Barron, Laird. The Beautiful Thing That Awaits Us All. Night Shade Books (September 3, 2013). Hardcover: 280 pages. ISBN-13: 978-1597804677.


Do I really need to sell anyone on Laird Barron at this point? With three collections (counting this one) and two novels under his belt, he’s not so much the next big thing in horror as he is the the-beautiful-thing-that-awaits-us-all-by-laird-barron-w622-h350current big thing, and justifiably so. While he broke onto the scene as maybe the finest modern practitioner of true cosmic horror, and one of the only people around seriously and consistently turning it out without resorting to pastiches of Lovecraft’s Mythos, he has since gone one better than that and created what will one day no doubt become a Mythos of his own.

From stories set in and around Ransom Hollow and the Black Ram Lodge, to shared symbols (a broken Ouroboros features prominently in the tales and on the cover of The Beautiful Thing That Awaits Us All), even a re-occurring fictional book, Barron’s stories have all the trappings of a Mythos in the making. And though they inhabit many different settings and points in time, they are so thematically and narratively interwoven that it can be difficult to extricate them from one-another. And, fundamentally, extricating them sometimes feels like a futile exercise. For all that they stand just fine on their own, they function even better as a gestalt, a blended tapestry of crushing, unyielding, inescapable dread as palpable as any that has ever been summoned up since the Old Gent’s time.

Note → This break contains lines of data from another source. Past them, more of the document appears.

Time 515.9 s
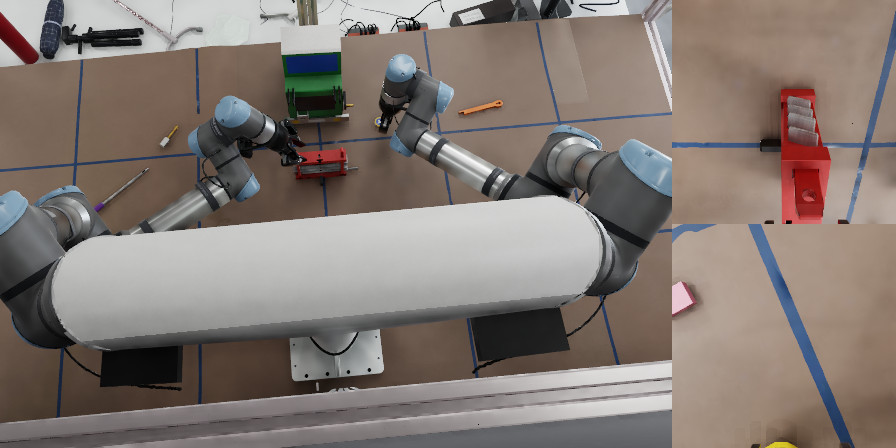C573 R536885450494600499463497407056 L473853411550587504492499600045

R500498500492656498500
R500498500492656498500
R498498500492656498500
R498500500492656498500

Indeed, if there’s any complaint to be leveled against The Beautiful Thing That Awaits Us All, it may be that the stories join together almost too seamlessly, and it can sometimes be difficult to remember where one stops and another begins. But then again, that could just as easily be a feature as a bug, a literal reproduction of the phantasmagoric dislocation that features so prominently in Barron’s work. And for every mythology-heavy story that sends out tendrils into Barron’s other tales, there’s an entirely self-contained ghost story, like “The Redfield Girls,” that still manages to carry all the same resonances of fathomless dread.

For the dedicated reader of Laird Barron, you already know what sorts of things you can expect from The Beautiful Thing That Awaits Us All. Tough, damaged characters experiencing the intersections of their own brutal lives with forces vast and infinitely more brutal. Narratives that inevitably break down into events both ghoulish and barely comprehensible, and yet, completely hypnotic. Some of the best stories in the book approach themes and locations already touched on in other stories but from entirely new time periods and angles, like “Blackwood’s Baby,” “Hand of Glory,” or “The Men from Porlock.” Others, like “More Dark” and “Vastation,” may surprise with their unexpected playfulness, while still maintain the building sense of total unease that exists throughout the collection. Only one of the stories is original to this volume, though it may also be my favorite of the bunch. “The Jaws of Saturn” begins with a familiar horrific image – Goya’s painting of Saturn devouring his children – and creates new images as indelible as anything I’ve read in some time.

For the dedicated reader of Barron, The Beautiful Thing That Awaits Us All is more of what you’ve come to expect – nay, crave: a master of the craft, working at the top of his game. For those who’re coming to Barron’s work for the first time here, you’re in for a treat and no mistake. I’d say something hokey about leaving the lights on, but really, lights on or off, it won’t do you much good either way.